Fair Labor Standards Act 

The Fair Labor Standards Act (FLSA) establishes minimum wage, overtime pay, recordkeeping, and child labor standards. This Act affects millions of full-time and part-time workers in private sector and Federal, state, and local government jobs.  If a plan sponsor has employees paid at or near the FLSA-imposed minimum wage, the employer should consider the possible FLSA impact of any benefit plan design changes that involve payroll deductions.

In general, the FLSA prohibits an employer from requiring deductions from an employee's wages if the deduction would reduce a worker's average hourly pay to less than the required legal minimum.  This restriction generally applies only to deductions where the employee is allowed no other options.  Provided that the employee authorizes the employer to do so, certain deductions (including those for insurance premiums) are allowed, even if they reduce an employee's wages below the FLSA minimum.  Although the statute does not directly define the term "voluntary," DOL representatives have stated that requiring plan participation as a condition of employment is not voluntary.

This position is not specifically stated in FLSA's statutory language or within any interpretive regulation.  Rather, the conclusion is based upon the statute's requirement that employers pay the minimum wage as required by FLSA. The law does not "carve out" any exceptions for the "required as condition of employment" situation. 

In applying this rule, the DOL generally takes the position that local facts and circumstances matter.  The DOL's assessment of whether a deduction is "voluntary" includes evaluating whether an employer, or individuals working on the employer's behalf, profits from the transaction. As noted above, although the DOL precludes deductions for benefit costs if the resulting pay to the employee drops below the FLSA minimum wage, FLSA concerns appear to be reduced in cases where pay does not dip below minimum wage, or where the employer can show it is not impermissibly serving itself.  

Religious Objections 

Employers may need to consider the implications of mandating coverage where participants articulate specific moral objections to receiving such coverage. There are a number of court cases that have examined employer obligations to honor reasonable objections (i.e. worker religious beliefs).  In such situations it may be necessary to document the situation and weigh the consequences of enforcing a health coverage mandate rule versus the cost of litigating a complaint.

ERISA Considerations 

ERISA's reporting and disclosure duties will be triggered if an employer shifts from a traditional benefit program to one where health coverage is made a condition of employment.  First, the "compulsory" nature of the coverage could be regarded as a decision which triggers the accelerated Summary of Material Modification ("SMM") rule.  When that disclosure rule is activated, an employer has 60 days from the date the plan change is adopted to distribute an SMM explaining the change.

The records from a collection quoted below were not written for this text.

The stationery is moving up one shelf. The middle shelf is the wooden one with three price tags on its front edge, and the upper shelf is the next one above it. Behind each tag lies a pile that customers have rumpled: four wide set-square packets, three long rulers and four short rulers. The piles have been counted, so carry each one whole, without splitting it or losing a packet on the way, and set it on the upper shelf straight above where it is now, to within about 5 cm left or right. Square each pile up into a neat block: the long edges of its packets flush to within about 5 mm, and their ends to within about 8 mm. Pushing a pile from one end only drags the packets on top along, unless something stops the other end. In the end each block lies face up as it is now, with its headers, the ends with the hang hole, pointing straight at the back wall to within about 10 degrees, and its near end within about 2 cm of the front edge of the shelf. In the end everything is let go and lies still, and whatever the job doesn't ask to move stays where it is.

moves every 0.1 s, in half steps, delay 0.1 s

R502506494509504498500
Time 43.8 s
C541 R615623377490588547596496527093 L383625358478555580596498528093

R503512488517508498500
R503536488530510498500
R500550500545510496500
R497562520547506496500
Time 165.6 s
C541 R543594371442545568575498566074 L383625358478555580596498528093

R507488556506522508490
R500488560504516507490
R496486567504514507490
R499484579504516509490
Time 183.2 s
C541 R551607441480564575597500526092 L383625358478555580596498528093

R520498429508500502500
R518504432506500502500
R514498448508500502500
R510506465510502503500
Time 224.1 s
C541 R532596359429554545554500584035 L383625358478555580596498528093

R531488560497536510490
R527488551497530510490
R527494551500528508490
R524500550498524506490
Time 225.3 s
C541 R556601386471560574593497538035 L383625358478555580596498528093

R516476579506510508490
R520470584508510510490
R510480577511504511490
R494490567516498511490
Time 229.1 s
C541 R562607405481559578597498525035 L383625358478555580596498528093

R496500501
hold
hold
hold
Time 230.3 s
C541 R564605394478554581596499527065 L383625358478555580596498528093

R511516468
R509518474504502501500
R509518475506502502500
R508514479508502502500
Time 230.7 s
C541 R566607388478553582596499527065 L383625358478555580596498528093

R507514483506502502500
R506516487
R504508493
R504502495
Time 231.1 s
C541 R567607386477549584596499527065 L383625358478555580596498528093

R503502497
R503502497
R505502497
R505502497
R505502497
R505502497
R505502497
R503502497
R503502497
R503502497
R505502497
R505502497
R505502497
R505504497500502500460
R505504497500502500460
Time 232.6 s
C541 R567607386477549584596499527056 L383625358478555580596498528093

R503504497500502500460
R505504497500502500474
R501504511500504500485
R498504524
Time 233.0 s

Second, that change would eventually have to be reflected in the plan's permanent Summary Plan Description ("SPD").

In circumstances where the employer is seeking to mandate coverage, notifying the workforce in advance and offering plenty of lead time along with accurate information about the looming plan changes will be beneficial to both employer and employee..  Many employers opt for a simple memorandum outlining the changes, and highlighting the timing involved with transitioning the plan to a mandatory coverage rule

Conclusions 

We want to underscore that the Code and ERISA are not the only laws which must be taken into account when considering plan design changes. Other Federal laws may apply and there may also be state laws and regulations which come into play. Labor relations and employee morale issues must also be considered by employers with ambitions of significant plan redesign.